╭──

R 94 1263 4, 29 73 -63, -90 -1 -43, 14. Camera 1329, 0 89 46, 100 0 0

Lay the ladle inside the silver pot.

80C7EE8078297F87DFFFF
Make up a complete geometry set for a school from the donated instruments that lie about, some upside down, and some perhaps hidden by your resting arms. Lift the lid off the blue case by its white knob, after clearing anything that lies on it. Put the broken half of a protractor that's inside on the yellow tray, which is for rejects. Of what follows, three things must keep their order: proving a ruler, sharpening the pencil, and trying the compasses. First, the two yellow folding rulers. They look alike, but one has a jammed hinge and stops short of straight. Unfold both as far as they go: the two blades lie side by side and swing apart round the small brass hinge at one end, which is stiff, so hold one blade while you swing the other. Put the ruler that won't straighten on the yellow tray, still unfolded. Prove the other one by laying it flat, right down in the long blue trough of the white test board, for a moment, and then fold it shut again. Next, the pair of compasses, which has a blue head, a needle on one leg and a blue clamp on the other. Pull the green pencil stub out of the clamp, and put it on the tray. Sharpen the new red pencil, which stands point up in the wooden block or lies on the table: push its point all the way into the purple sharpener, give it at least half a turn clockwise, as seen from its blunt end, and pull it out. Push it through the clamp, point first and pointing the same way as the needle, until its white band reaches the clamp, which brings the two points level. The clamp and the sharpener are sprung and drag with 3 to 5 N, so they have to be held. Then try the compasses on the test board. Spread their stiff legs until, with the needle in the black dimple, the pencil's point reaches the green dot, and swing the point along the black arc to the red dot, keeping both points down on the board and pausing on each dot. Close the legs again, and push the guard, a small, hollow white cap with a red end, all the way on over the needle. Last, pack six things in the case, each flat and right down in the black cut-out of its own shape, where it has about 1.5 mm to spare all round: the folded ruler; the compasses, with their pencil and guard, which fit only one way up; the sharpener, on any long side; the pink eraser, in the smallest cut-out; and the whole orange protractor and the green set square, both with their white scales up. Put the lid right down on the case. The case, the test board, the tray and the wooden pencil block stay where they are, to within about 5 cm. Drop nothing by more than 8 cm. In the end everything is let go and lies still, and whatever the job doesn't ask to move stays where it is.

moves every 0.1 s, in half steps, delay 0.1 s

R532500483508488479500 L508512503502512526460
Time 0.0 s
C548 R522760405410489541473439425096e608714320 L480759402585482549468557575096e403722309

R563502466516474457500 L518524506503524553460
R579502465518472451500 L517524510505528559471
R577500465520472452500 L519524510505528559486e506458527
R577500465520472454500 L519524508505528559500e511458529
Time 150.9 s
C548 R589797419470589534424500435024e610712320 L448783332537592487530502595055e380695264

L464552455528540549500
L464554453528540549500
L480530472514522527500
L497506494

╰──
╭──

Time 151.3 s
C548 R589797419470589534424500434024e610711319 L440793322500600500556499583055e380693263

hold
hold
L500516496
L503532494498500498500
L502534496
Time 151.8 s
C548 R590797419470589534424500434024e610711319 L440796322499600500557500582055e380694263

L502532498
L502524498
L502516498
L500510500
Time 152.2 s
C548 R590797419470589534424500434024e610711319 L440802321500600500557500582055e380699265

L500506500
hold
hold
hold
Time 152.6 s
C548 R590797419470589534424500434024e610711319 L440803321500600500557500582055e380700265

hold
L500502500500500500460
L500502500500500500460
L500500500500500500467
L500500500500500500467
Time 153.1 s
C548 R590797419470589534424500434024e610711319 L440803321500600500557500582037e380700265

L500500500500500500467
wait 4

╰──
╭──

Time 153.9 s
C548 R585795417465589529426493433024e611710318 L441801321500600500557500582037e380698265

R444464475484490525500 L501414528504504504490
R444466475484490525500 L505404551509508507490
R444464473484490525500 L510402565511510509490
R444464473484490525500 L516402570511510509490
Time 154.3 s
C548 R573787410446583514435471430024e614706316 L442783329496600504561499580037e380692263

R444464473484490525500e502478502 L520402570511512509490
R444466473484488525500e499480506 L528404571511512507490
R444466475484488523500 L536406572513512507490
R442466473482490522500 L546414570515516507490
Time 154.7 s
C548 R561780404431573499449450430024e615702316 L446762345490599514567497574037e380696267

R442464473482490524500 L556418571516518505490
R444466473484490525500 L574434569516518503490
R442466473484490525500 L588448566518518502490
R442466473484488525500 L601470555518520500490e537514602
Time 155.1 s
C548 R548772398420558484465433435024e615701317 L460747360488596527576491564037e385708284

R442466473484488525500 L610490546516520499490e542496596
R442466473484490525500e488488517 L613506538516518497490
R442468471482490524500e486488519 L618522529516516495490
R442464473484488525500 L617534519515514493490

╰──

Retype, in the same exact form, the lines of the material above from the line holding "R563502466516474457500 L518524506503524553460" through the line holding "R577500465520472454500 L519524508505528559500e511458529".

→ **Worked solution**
R563502466516474457500 L518524506503524553460
R579502465518472451500 L517524510505528559471
R577500465520472452500 L519524510505528559486e506458527
R577500465520472454500 L519524508505528559500e511458529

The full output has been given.